More on basic performance

C# and the .NET frameworks allow you to be incredibly productive and write elegant, maintainable code. However, some of these productivity features can just make you productive at writing slow code. “Sparkle” has an internal DOM for working with XAML. We have an XPath-like data structure that lets us make references in that DOM. This path data structure looks a little like a list: it is basically an array of steps, though the operations are quite different so it the OM looks nothing like a list. However, when doing performance analysis I discovered we were allocating and freeing huge numbers of these arrays of steps. I traced it to an implementation that looked something like this:

      class Path

      {

            private Step[] steps;

            public Path(params Step[] steps)

                  : this((ICollection)steps)

            {

            }

            public Path(ICollection steps)

            {

                  this.steps = new Step[steps.Count];

                  int i = 0;

                  foreach (Step step in steps)

                  {

                        this.steps[i++] = step;

                  }

            }

            public Path Append(Step step)

            {

                  List<Step> newSteps = new List<Step>(this.steps);

                  newSteps.Add(step);

                  return new Path(newSteps);

            }

      }

Very commonly we initialized a Path that contained only a single step and then appended new steps. Path is immutable, so you always allocate new ones, as the Append method demonstrates.

Seems like nice simple code. What could possible go wrong? Well consider an example like this:

                  Step step1 = new Step();

                  Step step2 = new Step();

                  step1.StepName = "FirstStep";

                  step2.StepName = "SecondStep";

                  Path path1 = new Path(step1);

                  Path path2 = path1.Append(step2);

Just how much memory do we allocate in this case?

It seems like we should be allocating 2 Steps, 2 Paths and 2 Step[]s, since that is what we want at the end.

But really we allocate 2 Steps, 2 Paths, 6 Step[]s, 2 ArraySZEnumerators, a List<Step> and a List<Step> enumerator. Most of these are short-lived, but in large scenarios they were adding up to megabytes, trashing the caches and making the garbage collector work overtime. There are three problems:

1) the params array is being automatically constructed for us by the compiler and then thrown away (need it be pointed out that a single item array is more expensive than the single item it contains?)

2) By casting to ICollection the compiler has lost the specific type, so it must call GetEnumerator in order to make the foreach work in the second ctor. Even if you’ve implemented your Enumerator correctly as a struct, since it is going through the ICollection interface that returns a general type, it must box it.

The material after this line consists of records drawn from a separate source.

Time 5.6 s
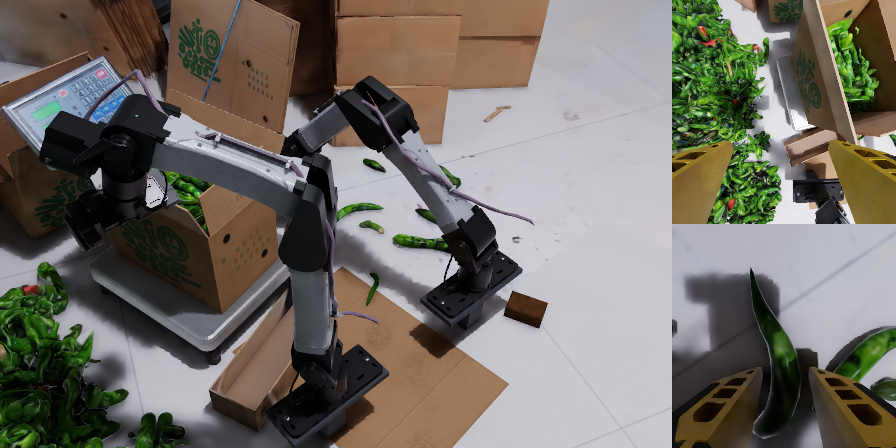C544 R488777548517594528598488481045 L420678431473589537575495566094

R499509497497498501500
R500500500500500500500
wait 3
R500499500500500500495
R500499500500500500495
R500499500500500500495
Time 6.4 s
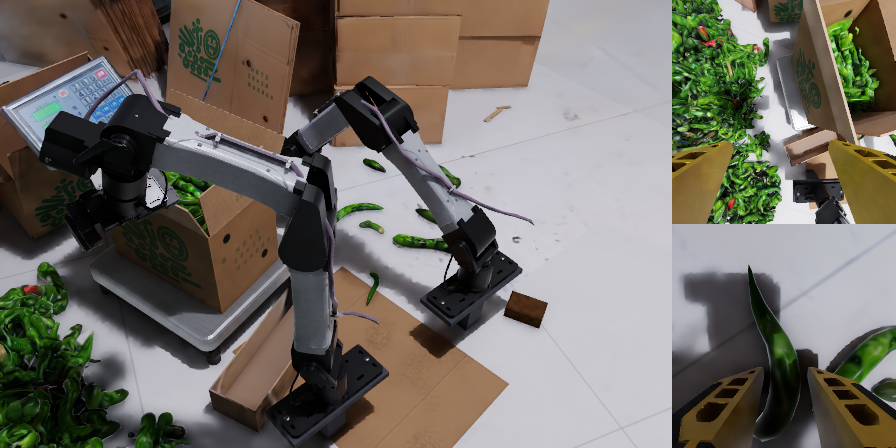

3) The Append was allocating an additional List, then the Path ctor was allocating and copying the contents.

All these “features” made the original code easy to write and understand, but slower in a non-obvious way.

Here’s the rewritten, more efficient Path:

      class Path

      {

            private Step[] steps;

            public Path(Step step)

            {

                  this.steps = new Step[1];

                  this.steps[0] = step;

            }

            public Path(Step step1, Step step2)

            {

                  this.steps = new Step[2];

                  this.steps[0] = step1;

                  this.steps[1] = step2;

            }

            private Path(Step[] steps)

            {

                  this.steps = steps;

            }

            public Path Append(Step step)

            {

                  Step[] newSteps = new Step[this.steps.Length + 1];

                  for (int i = 0; i < this.steps.Length; i++)

                  {

                        newSteps[i] = this.steps[i];

                  }

                  newSteps[newSteps.Length - 1] = step;

                  return new Path(newSteps);

            }

      }

Basically the first two constructors handle the most common use cases in our codebase. I additionally have a couple more constructors that handle conversion from other internal data structures we use a lot. Append now works by allocating an array, adding to it and handing what we just allocated over to the Path ctor instead of making another copy. The same example as before allocates less than half as much memory, makes fewer copies and is noticeably faster in our actual scenarios.

Don’t get my advice wrong. Don’t stop using the collection classes in .NET. My second version of Path is trickier and more likely to have bugs of the off-by-one type. However, if you find yourself allocating a lot of memory, take a look at things like these as potential culprits.